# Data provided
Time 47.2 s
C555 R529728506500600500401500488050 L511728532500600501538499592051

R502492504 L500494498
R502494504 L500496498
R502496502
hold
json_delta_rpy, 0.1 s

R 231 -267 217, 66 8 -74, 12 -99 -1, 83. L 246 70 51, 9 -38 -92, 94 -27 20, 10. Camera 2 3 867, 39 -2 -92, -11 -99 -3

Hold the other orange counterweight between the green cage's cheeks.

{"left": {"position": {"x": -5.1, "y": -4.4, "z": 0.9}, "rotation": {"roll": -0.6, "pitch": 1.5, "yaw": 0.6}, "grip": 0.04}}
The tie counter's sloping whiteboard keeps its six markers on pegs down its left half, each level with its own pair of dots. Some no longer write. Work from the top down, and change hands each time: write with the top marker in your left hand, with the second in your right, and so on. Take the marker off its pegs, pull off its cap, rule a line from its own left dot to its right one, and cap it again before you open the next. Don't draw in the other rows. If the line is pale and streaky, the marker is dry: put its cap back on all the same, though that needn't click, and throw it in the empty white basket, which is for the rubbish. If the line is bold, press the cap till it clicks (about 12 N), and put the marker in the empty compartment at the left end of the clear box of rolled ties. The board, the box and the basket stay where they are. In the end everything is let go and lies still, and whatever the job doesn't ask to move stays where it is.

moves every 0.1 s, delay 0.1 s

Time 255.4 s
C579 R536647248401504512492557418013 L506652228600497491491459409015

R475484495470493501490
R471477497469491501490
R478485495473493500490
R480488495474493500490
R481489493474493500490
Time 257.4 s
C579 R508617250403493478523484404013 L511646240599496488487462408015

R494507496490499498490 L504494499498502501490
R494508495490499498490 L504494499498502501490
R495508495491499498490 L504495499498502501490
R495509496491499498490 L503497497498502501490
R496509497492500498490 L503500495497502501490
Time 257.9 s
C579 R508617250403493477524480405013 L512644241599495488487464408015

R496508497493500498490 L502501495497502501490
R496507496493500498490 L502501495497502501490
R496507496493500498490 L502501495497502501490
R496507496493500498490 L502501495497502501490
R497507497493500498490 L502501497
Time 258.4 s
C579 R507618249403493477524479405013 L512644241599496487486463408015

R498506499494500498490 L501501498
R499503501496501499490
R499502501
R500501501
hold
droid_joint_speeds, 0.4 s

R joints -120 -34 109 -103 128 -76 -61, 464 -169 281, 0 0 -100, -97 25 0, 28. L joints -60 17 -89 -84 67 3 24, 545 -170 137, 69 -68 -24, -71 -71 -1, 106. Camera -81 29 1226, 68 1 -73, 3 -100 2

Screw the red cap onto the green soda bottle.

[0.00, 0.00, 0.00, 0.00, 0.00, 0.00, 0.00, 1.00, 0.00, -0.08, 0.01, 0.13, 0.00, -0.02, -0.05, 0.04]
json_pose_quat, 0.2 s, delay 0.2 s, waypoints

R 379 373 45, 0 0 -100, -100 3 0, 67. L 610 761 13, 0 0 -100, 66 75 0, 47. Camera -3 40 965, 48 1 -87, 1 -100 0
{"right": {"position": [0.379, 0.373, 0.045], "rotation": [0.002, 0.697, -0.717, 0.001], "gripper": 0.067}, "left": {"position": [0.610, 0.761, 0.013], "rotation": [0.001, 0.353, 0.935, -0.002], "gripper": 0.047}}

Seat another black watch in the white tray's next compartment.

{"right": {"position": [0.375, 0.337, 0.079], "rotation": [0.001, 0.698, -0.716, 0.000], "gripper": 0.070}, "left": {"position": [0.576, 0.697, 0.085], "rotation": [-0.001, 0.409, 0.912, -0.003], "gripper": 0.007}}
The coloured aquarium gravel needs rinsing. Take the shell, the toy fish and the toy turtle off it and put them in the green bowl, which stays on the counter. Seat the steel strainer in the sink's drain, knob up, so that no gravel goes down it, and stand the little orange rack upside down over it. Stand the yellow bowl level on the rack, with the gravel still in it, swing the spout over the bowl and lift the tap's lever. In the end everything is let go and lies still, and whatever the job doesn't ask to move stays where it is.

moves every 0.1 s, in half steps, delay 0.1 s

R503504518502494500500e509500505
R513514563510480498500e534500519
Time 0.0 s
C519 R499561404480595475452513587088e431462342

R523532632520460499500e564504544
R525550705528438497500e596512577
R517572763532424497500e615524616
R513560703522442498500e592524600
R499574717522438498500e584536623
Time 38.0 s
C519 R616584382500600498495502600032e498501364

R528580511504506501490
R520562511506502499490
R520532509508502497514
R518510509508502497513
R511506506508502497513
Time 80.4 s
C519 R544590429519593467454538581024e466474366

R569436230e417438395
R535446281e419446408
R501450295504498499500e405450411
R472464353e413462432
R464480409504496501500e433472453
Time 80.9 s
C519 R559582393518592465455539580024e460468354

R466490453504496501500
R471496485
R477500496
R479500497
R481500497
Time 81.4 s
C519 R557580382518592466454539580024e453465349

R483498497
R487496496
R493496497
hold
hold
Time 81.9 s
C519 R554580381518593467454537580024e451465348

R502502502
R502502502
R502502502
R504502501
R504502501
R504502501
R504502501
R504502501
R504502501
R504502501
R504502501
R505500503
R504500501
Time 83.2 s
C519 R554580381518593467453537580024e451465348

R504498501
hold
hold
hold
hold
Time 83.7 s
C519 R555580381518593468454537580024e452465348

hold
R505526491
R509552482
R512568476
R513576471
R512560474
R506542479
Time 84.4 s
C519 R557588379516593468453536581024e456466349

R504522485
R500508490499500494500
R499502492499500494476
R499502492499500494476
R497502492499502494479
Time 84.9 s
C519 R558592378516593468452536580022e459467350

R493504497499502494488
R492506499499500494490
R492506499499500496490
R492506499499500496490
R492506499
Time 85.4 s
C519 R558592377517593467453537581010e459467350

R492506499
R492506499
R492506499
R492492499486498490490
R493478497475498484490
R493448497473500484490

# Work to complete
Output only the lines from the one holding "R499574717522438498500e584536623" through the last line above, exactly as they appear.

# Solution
R499574717522438498500e584536623
Time 38.0 s
C519 R616584382500600498495502600032e498501364

R528580511504506501490
R520562511506502499490
R520532509508502497514
R518510509508502497513
R511506506508502497513
Time 80.4 s
C519 R544590429519593467454538581024e466474366

R569436230e417438395
R535446281e419446408
R501450295504498499500e405450411
R472464353e413462432
R464480409504496501500e433472453
Time 80.9 s
C519 R559582393518592465455539580024e460468354

R466490453504496501500
R471496485
R477500496
R479500497
R481500497
Time 81.4 s
C519 R557580382518592466454539580024e453465349

R483498497
R487496496
R493496497
hold
hold
Time 81.9 s
C519 R554580381518593467454537580024e451465348

R502502502
R502502502
R502502502
R504502501
R504502501
R504502501
R504502501
R504502501
R504502501
R504502501
R504502501
R505500503
R504500501
Time 83.2 s
C519 R554580381518593467453537580024e451465348

R504498501
hold
hold
hold
hold
Time 83.7 s
C519 R555580381518593468454537580024e452465348

hold
R505526491
R509552482
R512568476
R513576471
R512560474
R506542479
Time 84.4 s
C519 R557588379516593468453536581024e456466349

R504522485
R500508490499500494500
R499502492499500494476
R499502492499500494476
R497502492499502494479
Time 84.9 s
C519 R558592378516593468452536580022e459467350

R493504497499502494488
R492506499499500494490
R492506499499500496490
R492506499499500496490
R492506499
Time 85.4 s
C519 R558592377517593467453537581010e459467350

R492506499
R492506499
R492506499
R492492499486498490490
R493478497475498484490
R493448497473500484490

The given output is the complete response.